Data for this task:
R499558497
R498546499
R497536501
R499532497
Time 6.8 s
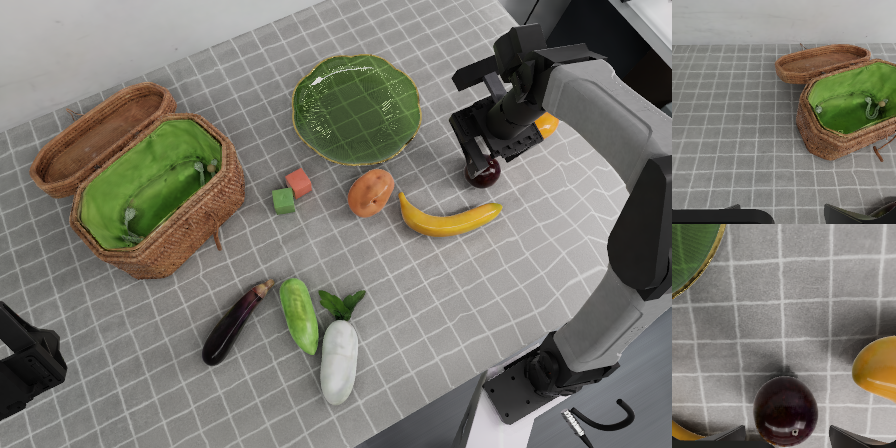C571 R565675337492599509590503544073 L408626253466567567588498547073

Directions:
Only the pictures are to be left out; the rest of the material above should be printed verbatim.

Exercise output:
R499558497
R498546499
R497536501
R499532497
Time 6.8 s
C571 R565675337492599509590503544073 L408626253466567567588498547073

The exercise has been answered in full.